You found already a basis $$w = (1,-2,1)$$ for $$H^{\perp}$$.

Now,

• $$(4,12,8) = u + \underbrace{sw}_{=v} \Rightarrow (4,12,8)\cdot w \stackrel{u \perp w}{=} s||w||^2 \Rightarrow -12 = 6s \Rightarrow \boxed{s=-2}$$
• $$||v|| = ||sw|| = |s|\cdot||w|| = 2 \sqrt{6} = \boxed{\sqrt{24}}$$
• I like this too! I ended up doing a system of equations to solve for $s$ but this is a good way too. I think that's what the others were trying to tell me as well. – Future Math person Dec 21 '18 at 10:08

$$\bf v$$ is not the span of $$(1,-2,1); H^\perp$$ is the span of $$(1,-2,1).\bf v$$ is the component of $$(4,12,8)$$ in $$H^\perp$$ and $$\|\bf v\|$$ is the norm of $$\bf v$$, that is, the absolute value of the projection of $$(4,12,8)$$ along $$(1,-2,1)$$. You may recall this is given by$$\|\mathbf v\|=\begin{vmatrix}\displaystyle\frac{\langle(1,-2,1),(4,12,8)\rangle}{\|(1,-2,1)\|}\end{vmatrix}=\frac{12}{\sqrt6}=\sqrt{24}$$

Just to suggest another way.

We have the vectors $$\vec a=(2,1,0)$$ and $$\vec b=(0,1,2)$$, so the vector $$\vec c=\vec a \times \vec b=(2,-4,2)$$ spans the orthogonal complement of the subspace spanned by $$\vec a$$ and $$\vec b$$.

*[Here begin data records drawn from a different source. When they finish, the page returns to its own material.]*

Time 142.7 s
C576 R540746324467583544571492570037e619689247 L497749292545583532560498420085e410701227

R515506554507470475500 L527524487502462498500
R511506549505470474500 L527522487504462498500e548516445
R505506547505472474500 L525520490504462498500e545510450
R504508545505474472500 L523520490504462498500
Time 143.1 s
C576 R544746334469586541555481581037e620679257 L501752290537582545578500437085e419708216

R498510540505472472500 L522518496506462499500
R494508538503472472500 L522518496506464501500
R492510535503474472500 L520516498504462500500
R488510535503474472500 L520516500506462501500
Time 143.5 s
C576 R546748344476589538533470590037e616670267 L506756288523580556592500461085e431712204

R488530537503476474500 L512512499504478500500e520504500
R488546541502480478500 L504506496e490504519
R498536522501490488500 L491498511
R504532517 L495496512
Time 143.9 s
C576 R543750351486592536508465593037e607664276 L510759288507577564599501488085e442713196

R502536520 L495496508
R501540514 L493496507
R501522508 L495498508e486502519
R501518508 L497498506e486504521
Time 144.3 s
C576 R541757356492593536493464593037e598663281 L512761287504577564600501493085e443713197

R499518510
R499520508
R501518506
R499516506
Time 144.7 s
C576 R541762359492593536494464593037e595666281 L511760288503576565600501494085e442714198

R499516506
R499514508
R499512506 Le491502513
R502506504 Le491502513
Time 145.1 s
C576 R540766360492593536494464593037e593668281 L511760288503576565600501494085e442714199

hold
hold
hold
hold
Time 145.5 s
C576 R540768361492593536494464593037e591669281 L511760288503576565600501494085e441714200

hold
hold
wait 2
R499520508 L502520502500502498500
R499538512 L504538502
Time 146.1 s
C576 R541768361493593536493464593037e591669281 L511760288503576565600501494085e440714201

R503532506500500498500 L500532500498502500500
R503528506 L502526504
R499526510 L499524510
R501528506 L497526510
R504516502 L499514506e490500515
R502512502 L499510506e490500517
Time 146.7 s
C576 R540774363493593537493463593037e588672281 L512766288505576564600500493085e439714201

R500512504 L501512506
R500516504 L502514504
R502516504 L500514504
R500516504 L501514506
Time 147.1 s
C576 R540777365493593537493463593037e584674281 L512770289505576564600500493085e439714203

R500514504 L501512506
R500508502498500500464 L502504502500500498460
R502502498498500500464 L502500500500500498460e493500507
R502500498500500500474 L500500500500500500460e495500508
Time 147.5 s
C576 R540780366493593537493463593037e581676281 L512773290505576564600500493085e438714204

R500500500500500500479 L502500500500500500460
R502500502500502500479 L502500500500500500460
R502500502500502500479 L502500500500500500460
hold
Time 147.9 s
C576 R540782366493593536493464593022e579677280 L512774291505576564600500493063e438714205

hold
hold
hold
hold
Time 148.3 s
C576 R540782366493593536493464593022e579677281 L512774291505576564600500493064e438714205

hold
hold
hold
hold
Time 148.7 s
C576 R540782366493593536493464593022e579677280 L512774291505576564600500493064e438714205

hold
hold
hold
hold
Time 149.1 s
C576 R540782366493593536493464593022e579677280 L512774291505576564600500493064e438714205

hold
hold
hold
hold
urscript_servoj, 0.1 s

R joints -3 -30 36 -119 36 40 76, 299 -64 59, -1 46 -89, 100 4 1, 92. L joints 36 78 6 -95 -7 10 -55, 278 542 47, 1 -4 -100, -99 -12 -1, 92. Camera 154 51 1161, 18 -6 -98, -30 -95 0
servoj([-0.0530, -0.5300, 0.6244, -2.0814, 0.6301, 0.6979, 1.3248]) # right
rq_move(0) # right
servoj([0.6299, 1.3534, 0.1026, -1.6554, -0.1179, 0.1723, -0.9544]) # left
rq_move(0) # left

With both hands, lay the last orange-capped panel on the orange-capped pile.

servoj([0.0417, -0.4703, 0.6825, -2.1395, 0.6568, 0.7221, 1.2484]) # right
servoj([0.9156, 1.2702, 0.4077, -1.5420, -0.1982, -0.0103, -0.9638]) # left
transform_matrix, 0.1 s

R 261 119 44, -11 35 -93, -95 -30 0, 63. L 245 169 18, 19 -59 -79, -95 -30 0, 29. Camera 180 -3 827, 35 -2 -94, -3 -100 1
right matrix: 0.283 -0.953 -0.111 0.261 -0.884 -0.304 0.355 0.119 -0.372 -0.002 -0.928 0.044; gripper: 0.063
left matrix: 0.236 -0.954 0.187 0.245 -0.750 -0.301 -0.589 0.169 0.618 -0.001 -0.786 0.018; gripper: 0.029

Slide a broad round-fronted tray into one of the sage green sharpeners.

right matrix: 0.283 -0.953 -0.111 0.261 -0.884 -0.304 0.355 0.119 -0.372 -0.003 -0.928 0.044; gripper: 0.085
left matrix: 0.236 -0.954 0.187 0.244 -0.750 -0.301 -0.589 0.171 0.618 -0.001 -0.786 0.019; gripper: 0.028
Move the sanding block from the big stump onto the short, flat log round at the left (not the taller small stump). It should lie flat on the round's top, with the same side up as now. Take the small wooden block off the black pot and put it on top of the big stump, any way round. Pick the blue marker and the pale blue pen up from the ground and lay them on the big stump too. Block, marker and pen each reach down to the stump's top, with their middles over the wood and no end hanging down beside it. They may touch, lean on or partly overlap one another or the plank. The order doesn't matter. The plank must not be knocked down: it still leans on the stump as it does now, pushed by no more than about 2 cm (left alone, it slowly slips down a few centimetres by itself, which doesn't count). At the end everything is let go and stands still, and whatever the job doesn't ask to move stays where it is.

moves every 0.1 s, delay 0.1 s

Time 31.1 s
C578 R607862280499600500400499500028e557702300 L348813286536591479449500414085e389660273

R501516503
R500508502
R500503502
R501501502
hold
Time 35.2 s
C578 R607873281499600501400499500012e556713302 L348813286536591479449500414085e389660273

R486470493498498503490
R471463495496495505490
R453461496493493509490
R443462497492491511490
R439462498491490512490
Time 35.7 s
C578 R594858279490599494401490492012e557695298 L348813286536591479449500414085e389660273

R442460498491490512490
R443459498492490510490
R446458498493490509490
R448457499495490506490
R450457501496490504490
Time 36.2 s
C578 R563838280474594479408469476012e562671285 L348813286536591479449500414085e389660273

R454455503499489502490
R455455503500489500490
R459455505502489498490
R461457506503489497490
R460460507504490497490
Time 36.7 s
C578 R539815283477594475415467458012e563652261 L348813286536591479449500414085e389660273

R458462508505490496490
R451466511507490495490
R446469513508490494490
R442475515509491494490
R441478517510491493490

Normalizing this vector we have $$\hat c=\frac{\vec c}{|\vec c|}=\frac{1}{\sqrt{24}}(2,-4,2)$$

so the component of $$\vec d=(4,12,8)$$ in the subspace spanned by $$\hat c$$ is: $$u=(\vec d \cdot \hat c)=\frac{8-48+16}{\sqrt{24}}=\frac{-24}{\sqrt{24}}$$ and $$|u|=\sqrt{24}$$.